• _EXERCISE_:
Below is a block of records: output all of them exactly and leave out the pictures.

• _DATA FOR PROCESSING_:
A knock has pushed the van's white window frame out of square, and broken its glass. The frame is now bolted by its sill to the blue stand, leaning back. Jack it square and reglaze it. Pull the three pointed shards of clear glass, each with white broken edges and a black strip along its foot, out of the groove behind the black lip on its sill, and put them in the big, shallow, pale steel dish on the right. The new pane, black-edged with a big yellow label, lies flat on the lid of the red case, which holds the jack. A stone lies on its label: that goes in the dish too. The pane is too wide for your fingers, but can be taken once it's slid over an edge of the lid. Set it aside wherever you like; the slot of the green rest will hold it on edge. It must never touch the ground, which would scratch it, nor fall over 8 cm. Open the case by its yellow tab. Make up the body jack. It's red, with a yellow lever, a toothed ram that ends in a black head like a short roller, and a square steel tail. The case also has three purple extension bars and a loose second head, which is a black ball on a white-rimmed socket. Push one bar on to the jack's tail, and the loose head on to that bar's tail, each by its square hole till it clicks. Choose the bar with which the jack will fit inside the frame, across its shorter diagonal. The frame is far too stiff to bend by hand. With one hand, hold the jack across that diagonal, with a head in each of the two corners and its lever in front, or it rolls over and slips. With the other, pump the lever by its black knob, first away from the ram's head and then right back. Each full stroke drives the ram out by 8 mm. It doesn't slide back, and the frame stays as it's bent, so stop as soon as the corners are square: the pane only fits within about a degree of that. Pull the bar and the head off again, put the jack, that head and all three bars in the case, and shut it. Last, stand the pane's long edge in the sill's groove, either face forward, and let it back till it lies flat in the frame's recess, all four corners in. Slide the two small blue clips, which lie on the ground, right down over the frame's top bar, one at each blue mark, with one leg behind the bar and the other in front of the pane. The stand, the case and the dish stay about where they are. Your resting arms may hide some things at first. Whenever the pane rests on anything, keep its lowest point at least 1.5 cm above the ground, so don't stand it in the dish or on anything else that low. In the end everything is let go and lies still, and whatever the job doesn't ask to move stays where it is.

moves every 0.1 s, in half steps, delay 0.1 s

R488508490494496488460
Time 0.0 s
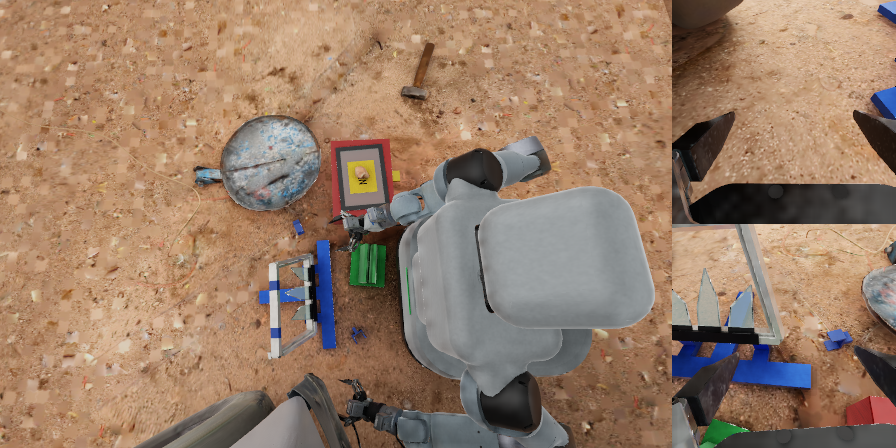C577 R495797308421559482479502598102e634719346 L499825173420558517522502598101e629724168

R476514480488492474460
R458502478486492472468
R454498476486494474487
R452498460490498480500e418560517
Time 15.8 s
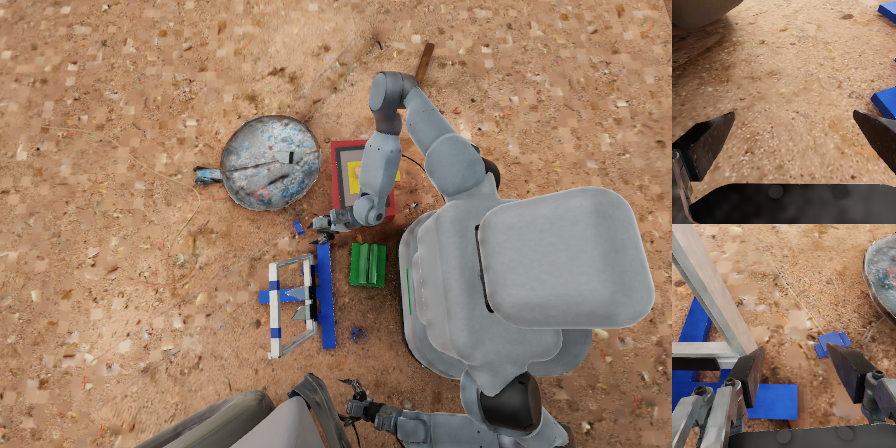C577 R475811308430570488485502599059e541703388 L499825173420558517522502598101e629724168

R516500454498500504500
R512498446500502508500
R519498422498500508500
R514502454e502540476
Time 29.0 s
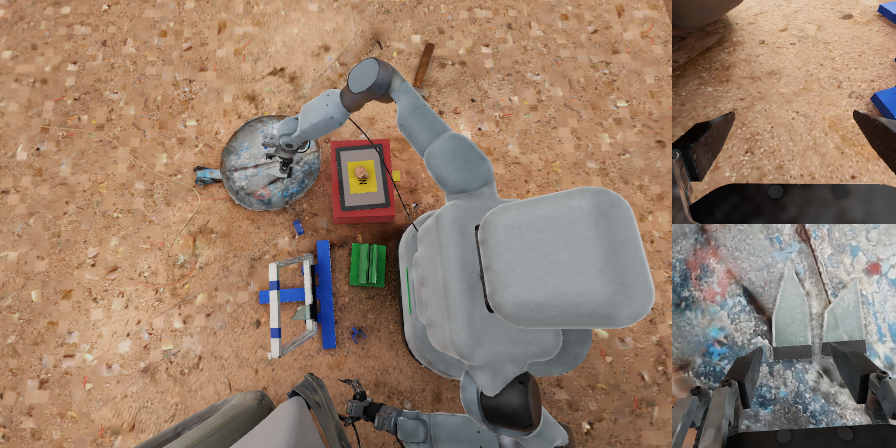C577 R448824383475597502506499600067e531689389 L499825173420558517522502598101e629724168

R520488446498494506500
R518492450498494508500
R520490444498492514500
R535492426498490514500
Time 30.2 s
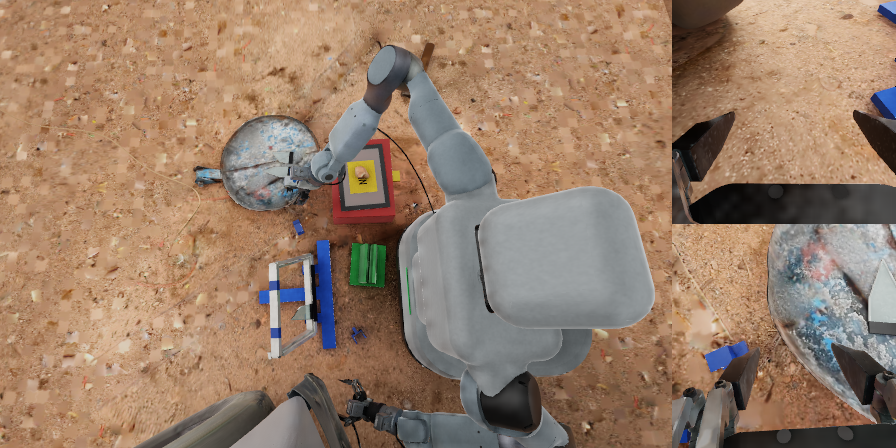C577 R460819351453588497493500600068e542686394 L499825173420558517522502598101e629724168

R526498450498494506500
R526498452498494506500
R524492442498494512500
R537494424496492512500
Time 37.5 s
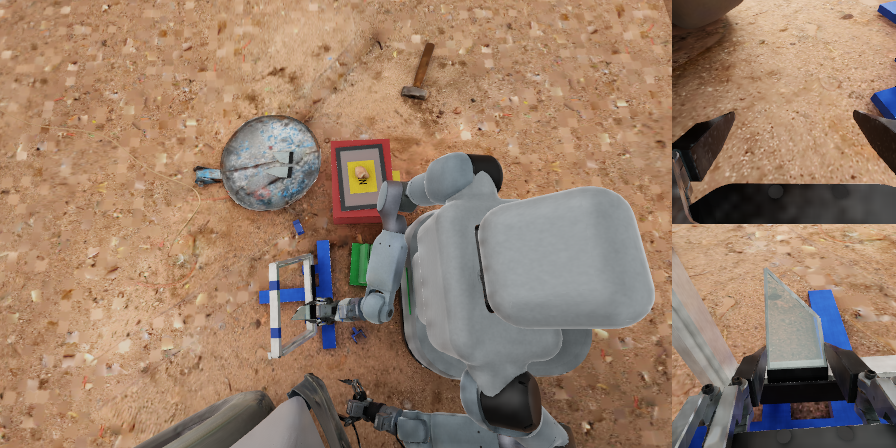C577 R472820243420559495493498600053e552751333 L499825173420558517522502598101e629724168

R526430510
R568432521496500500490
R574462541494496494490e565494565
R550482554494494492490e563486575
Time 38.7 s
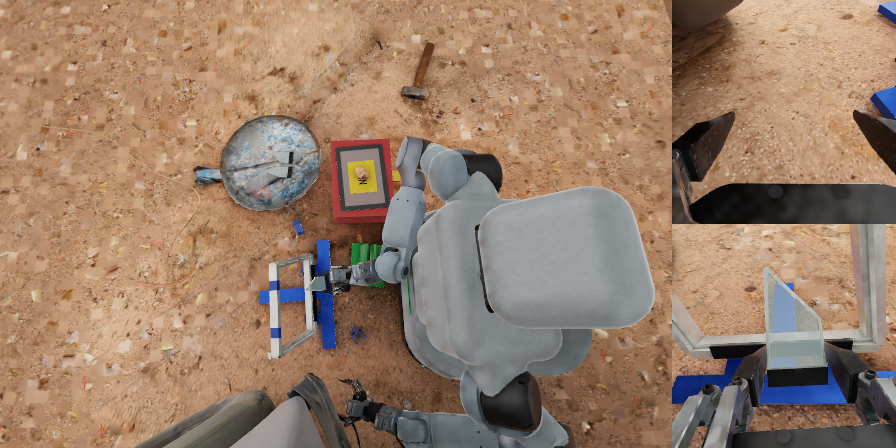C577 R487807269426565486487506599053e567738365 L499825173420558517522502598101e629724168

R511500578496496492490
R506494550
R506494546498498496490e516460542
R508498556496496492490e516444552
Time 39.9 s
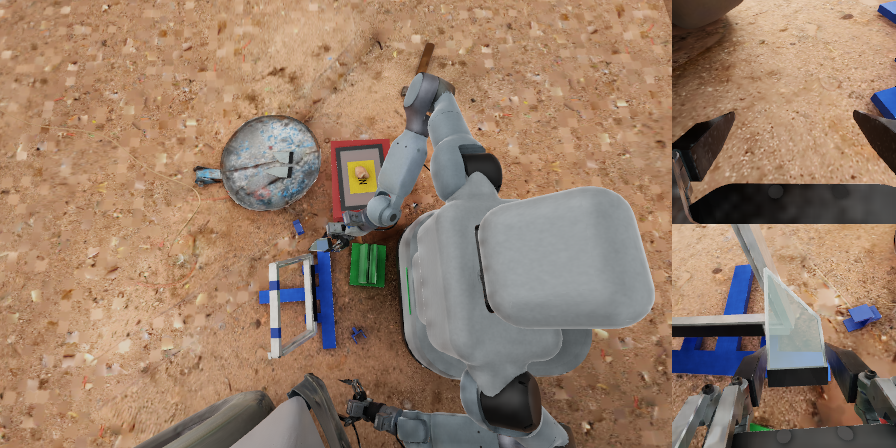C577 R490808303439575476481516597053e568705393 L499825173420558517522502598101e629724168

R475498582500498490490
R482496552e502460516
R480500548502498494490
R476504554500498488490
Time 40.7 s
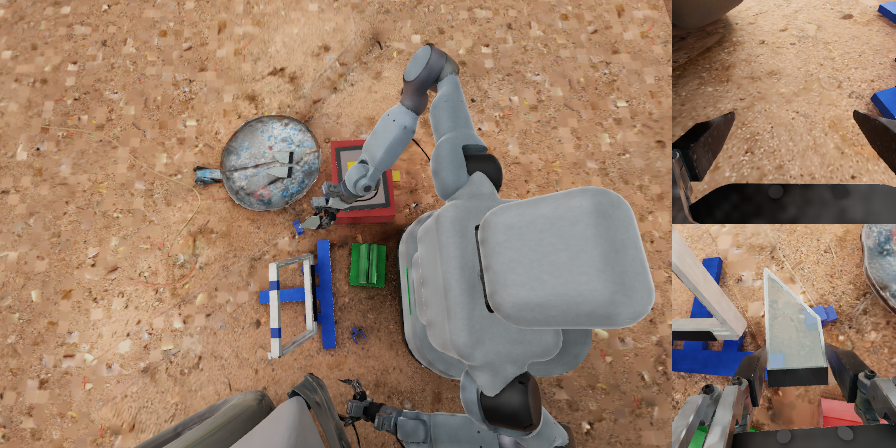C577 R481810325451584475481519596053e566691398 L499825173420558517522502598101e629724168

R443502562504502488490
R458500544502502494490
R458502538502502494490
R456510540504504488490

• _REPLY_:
A knock has pushed the van's white window frame out of square, and broken its glass. The frame is now bolted by its sill to the blue stand, leaning back. Jack it square and reglaze it. Pull the three pointed shards of clear glass, each with white broken edges and a black strip along its foot, out of the groove behind the black lip on its sill, and put them in the big, shallow, pale steel dish on the right. The new pane, black-edged with a big yellow label, lies flat on the lid of the red case, which holds the jack. A stone lies on its label: that goes in the dish too. The pane is too wide for your fingers, but can be taken once it's slid over an edge of the lid. Set it aside wherever you like; the slot of the green rest will hold it on edge. It must never touch the ground, which would scratch it, nor fall over 8 cm. Open the case by its yellow tab. Make up the body jack. It's red, with a yellow lever, a toothed ram that ends in a black head like a short roller, and a square steel tail. The case also has three purple extension bars and a loose second head, which is a black ball on a white-rimmed socket. Push one bar on to the jack's tail, and the loose head on to that bar's tail, each by its square hole till it clicks. Choose the bar with which the jack will fit inside the frame, across its shorter diagonal. The frame is far too stiff to bend by hand. With one hand, hold the jack across that diagonal, with a head in each of the two corners and its lever in front, or it rolls over and slips. With the other, pump the lever by its black knob, first away from the ram's head and then right back. Each full stroke drives the ram out by 8 mm. It doesn't slide back, and the frame stays as it's bent, so stop as soon as the corners are square: the pane only fits within about a degree of that. Pull the bar and the head off again, put the jack, that head and all three bars in the case, and shut it. Last, stand the pane's long edge in the sill's groove, either face forward, and let it back till it lies flat in the frame's recess, all four corners in. Slide the two small blue clips, which lie on the ground, right down over the frame's top bar, one at each blue mark, with one leg behind the bar and the other in front of the pane. The stand, the case and the dish stay about where they are. Your resting arms may hide some things at first. Whenever the pane rests on anything, keep its lowest point at least 1.5 cm above the ground, so don't stand it in the dish or on anything else that low. In the end everything is let go and lies still, and whatever the job doesn't ask to move stays where it is.

moves every 0.1 s, in half steps, delay 0.1 s

R488508490494496488460
Time 0.0 s
C577 R495797308421559482479502598102e634719346 L499825173420558517522502598101e629724168

R476514480488492474460
R458502478486492472468
R454498476486494474487
R452498460490498480500e418560517
Time 15.8 s
C577 R475811308430570488485502599059e541703388 L499825173420558517522502598101e629724168

R516500454498500504500
R512498446500502508500
R519498422498500508500
R514502454e502540476
Time 29.0 s
C577 R448824383475597502506499600067e531689389 L499825173420558517522502598101e629724168

R520488446498494506500
R518492450498494508500
R520490444498492514500
R535492426498490514500
Time 30.2 s
C577 R460819351453588497493500600068e542686394 L499825173420558517522502598101e629724168

R526498450498494506500
R526498452498494506500
R524492442498494512500
R537494424496492512500
Time 37.5 s
C577 R472820243420559495493498600053e552751333 L499825173420558517522502598101e629724168

R526430510
R568432521496500500490
R574462541494496494490e565494565
R550482554494494492490e563486575
Time 38.7 s
C577 R487807269426565486487506599053e567738365 L499825173420558517522502598101e629724168

R511500578496496492490
R506494550
R506494546498498496490e516460542
R508498556496496492490e516444552
Time 39.9 s
C577 R490808303439575476481516597053e568705393 L499825173420558517522502598101e629724168

R475498582500498490490
R482496552e502460516
R480500548502498494490
R476504554500498488490
Time 40.7 s
C577 R481810325451584475481519596053e566691398 L499825173420558517522502598101e629724168

R443502562504502488490
R458500544502502494490
R458502538502502494490
R456510540504504488490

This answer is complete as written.